Необходимо осознать (следовательно, внедрить во все учебные программы) неизбежность "космического императива" - решения всех "наземных" глобальных проблем современности (экологической, энергетической, протеиновой, демографической, военной) только "через Космос". Для чего необходимо признать космонавтику самой приоритетной научной, образовательной, технической и экономико-правовой областью деятельности. Необходимо не допустить господства в Космосе вероятного противника. Данный тезис должен стать основой новой военной доктрины РФ.

Поскольку неэкологичная экономика не имеет права на существование, целесообразно развивать синтетическую дисциплину, включающую основы экономики, экологии и права. Такую науку целесообразно назвать эконологией. Можно утверждать, что исходные нормы права и принципы экономики должны вытекать из теории рационального природопользования. Новая образовательно-просветительная система должна ориентироваться на наднациональные ценности.

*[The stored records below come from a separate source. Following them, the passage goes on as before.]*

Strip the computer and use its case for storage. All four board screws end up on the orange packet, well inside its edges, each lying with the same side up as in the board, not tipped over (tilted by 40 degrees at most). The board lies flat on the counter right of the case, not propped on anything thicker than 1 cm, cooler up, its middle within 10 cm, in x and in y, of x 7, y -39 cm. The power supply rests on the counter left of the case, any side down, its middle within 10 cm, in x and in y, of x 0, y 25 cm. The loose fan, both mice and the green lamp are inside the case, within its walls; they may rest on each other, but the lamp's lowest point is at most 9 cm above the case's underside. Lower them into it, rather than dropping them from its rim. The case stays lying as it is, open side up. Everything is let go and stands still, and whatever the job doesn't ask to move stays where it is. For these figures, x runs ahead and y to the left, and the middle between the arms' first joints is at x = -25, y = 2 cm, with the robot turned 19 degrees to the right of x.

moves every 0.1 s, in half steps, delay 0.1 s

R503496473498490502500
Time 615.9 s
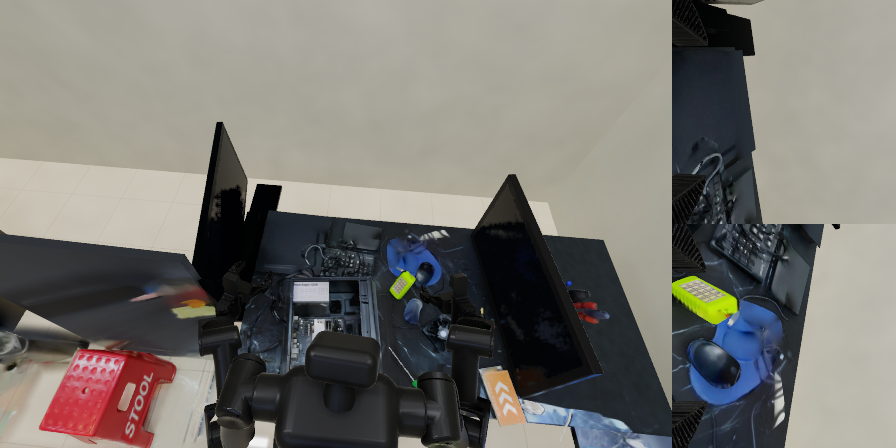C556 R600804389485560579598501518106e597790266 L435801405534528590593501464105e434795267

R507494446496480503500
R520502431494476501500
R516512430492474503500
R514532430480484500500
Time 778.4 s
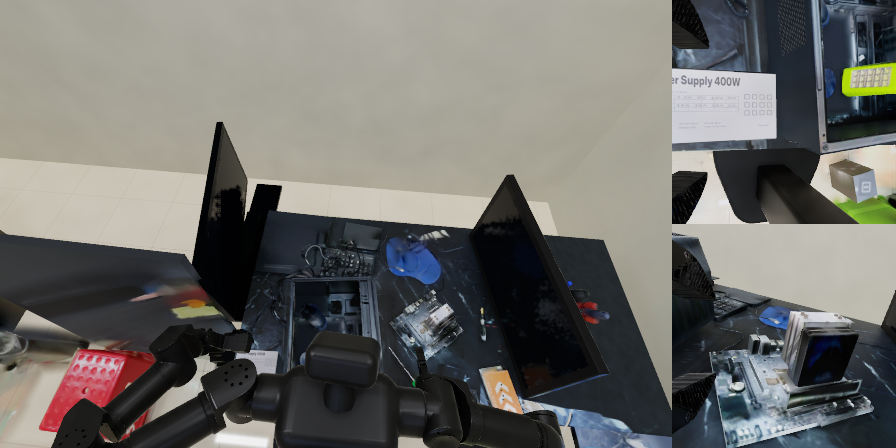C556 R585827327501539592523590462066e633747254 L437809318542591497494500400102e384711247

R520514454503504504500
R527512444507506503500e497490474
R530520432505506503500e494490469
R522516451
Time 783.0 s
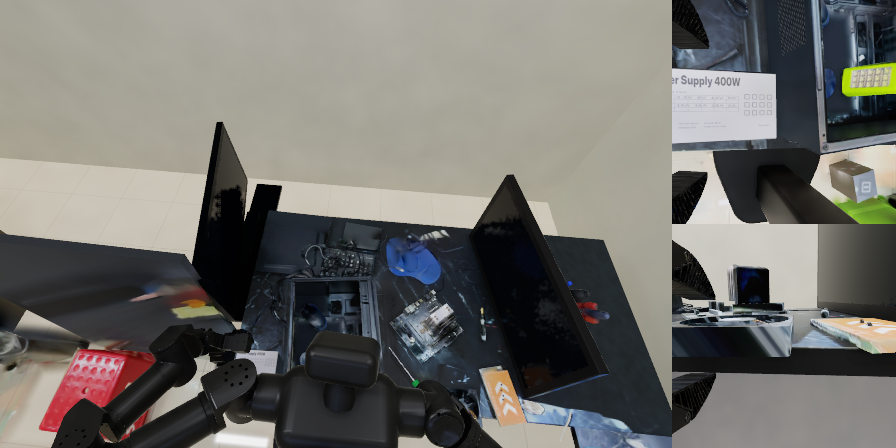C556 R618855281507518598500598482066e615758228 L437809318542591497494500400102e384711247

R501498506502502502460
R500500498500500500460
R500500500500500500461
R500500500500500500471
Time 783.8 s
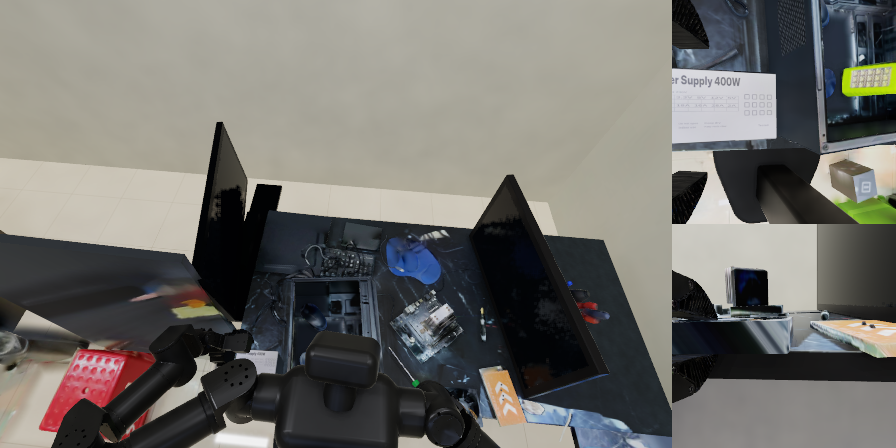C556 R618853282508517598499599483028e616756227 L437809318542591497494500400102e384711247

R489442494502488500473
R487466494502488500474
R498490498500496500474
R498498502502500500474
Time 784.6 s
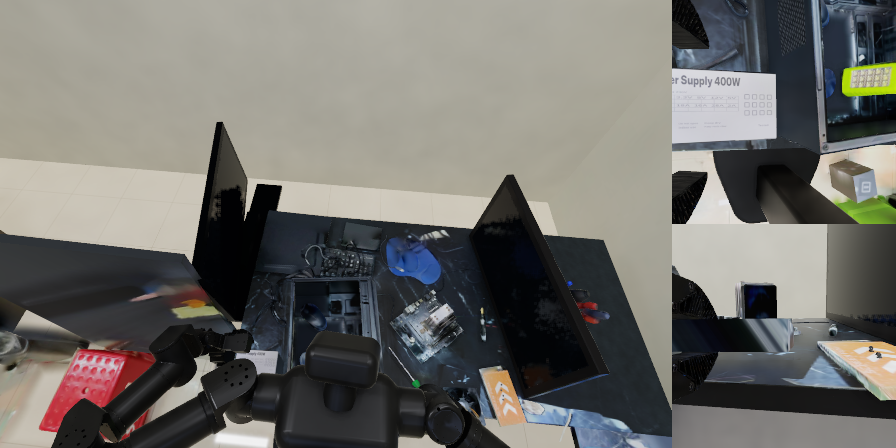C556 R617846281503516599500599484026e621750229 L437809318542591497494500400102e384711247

Одна из важнейших задач современной юриспруденции - разработать системно-логически безупречное правовое и законодательное обеспечение процесса освоения околоземного космического пространства. В этой области важнейшую роль будет играть интеллектуальное право.

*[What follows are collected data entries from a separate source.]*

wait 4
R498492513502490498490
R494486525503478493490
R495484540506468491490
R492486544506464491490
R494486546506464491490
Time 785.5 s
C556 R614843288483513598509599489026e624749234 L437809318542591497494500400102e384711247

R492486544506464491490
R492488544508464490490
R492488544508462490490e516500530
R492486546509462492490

Решение всего комплекса проблем будущего человечества требует осуществить очередной качественный скачок в развитии последнего. Сейчас много говорят о том, что таким скачком является информатизация. Но необходимо нечто большее: организация информационно-сотового гражданского общества с правовым государством в виде его подсистемы. Под последним понимается вовсе не то "правовое государство", в котором неукоснительно соблюдаются законы, а такой механизм управления обществом, который законодательно признаёт себя (т.е. государство) равнозначным субъектом права с "собственным" гражданином.

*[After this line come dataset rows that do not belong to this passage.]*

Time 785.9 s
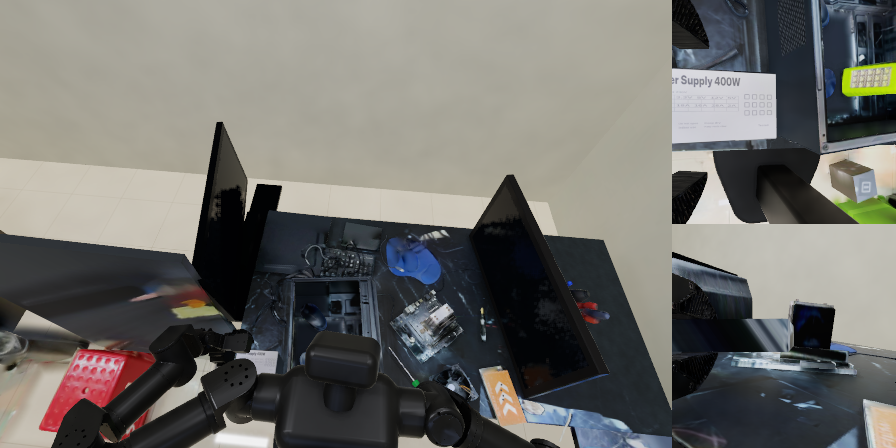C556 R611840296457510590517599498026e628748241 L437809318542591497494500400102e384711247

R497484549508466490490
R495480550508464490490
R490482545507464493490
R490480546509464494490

Система научных и массовых коммуникаций должна самоорганизоваться в первую ветвь механизма власти - концептуальную. Этой ветви общество доверяет определение конечных целей в развитии государства и общества в целом, оптимизацию путей к этим целям, определение всех условий и ограничений, налагаемых обществом на своё государство. Образно говоря, концептуальная власть разрабатывает все "направляющие косинусы" для законодательной ветви, определяет стратегию управления обществом. В стратегическом плане все остальные ветви государства (судебная, законодательная, исполнительная) подчиняются концептуальной власти. Президент (если эта государственная фигура будет признана полезной на всенародном референдуме) квалифицируется как глава исполнительной власти, причём последней законодательно запрещается какое-либо законотворчество (например, в виде "указов президента"). Оптимальными путями к конечным целям общества признаются только те, которые обеспечивают заданную вероятность достижения поставленной цели при наименьших возможных потерях в людях, невосполнимых природных ресурсах и в международном престиже. Главной целью экономики признаётся одновременное (т.е. не за счёт друг друга) удовлетворение на научно обоснованном уровне всех вещественных, духовных и экологических потребностей общества. Отвергаются такие критерии, как "валовой национальный продукт" и "национальный доход"; единственным интегральным критерием эффективности экономики признаётся средняя продолжительность жизни.